In the deployed test, the recorded trace corresponds to 36 vehicles in the first version of “Morocco traces”. In the future, we aim to further extend our experiments using as many vehicles as possible, including heterogeneous ones. For this reason, as shown in
Figure 20, we have developed a website with the aim of attracting more companies that would allow us to manage their transport fleets. (The website is available at:
http://www.gps-maroc.ma/). An important number of mobile devices allows for deep testing and analyzing the server performances in terms of framework synchronization, speed treatment and data storage.
6. Conclusions
Up to today, several trace mobility models have already been developed in which recorded traces’ results obtained during testing phases are just extracted from the returned devices.
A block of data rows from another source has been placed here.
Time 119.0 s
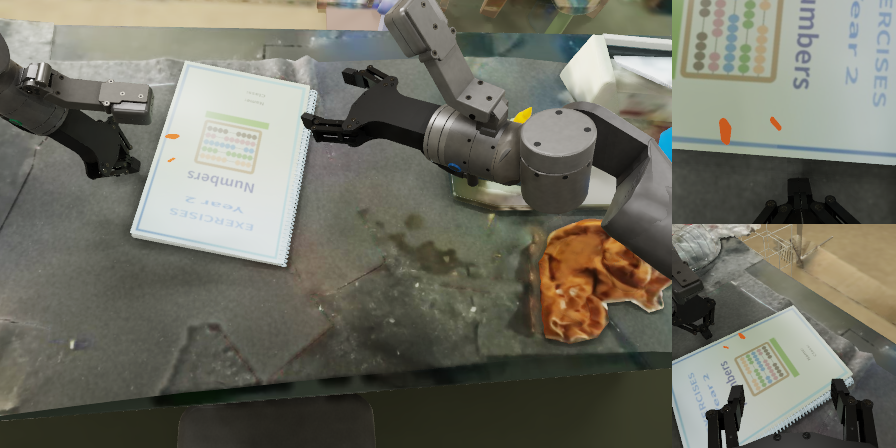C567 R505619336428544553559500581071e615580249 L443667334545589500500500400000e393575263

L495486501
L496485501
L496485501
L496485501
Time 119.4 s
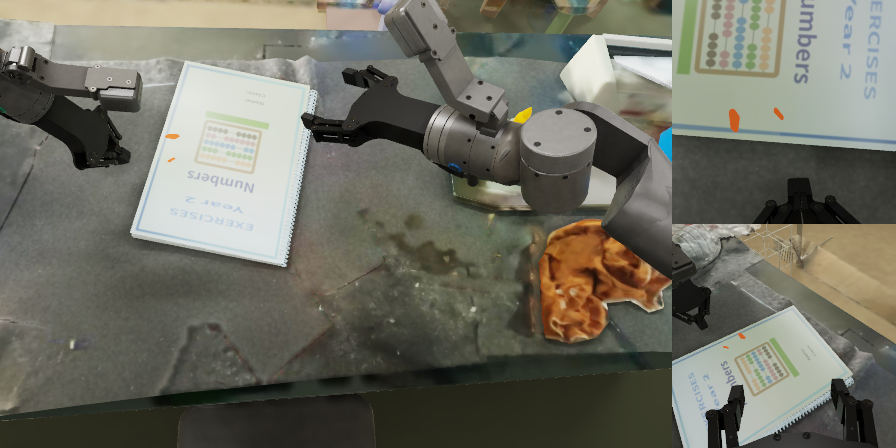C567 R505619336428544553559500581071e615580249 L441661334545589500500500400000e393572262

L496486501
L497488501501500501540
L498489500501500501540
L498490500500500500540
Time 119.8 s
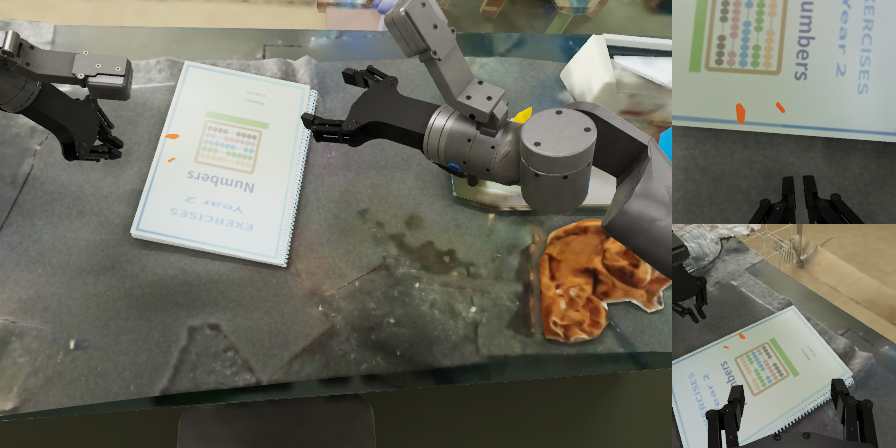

This classical deployment strategy has several drawbacks such as equipment loss, unpredictable hardware resets, non-supervision of battery remaining power, and a large variety of problems. In this paper, we propose a novel trace collection approach that avoids the aforementioned deployment issues. Hence, we have designed and developed a complete localization environment operating in real time, which is connected to a GPS aimed at generating tracks. The deployed system provides several functionalities for monitoring, recording, alert management, reporting, and generation of statistics. This platform can be deployed for different purposes such as human mobility, animal surveillance, and vehicle localization. The system was deployed and tested during seven months, resulting in the set of results, so-called ’Morocco traces’, which provided real-time traces based on a smart collecting data process. Future research activities will focus on improving the system by adding new languages, such as multilingual capabilities, and increasing the number of simultaneous vehicle traces by extending its use to thousands of vehicles, especially transport companies to efficiently manage their fleets. This activity is aimed at promoting Casablanca as the first smart city in Africa that collects human traces.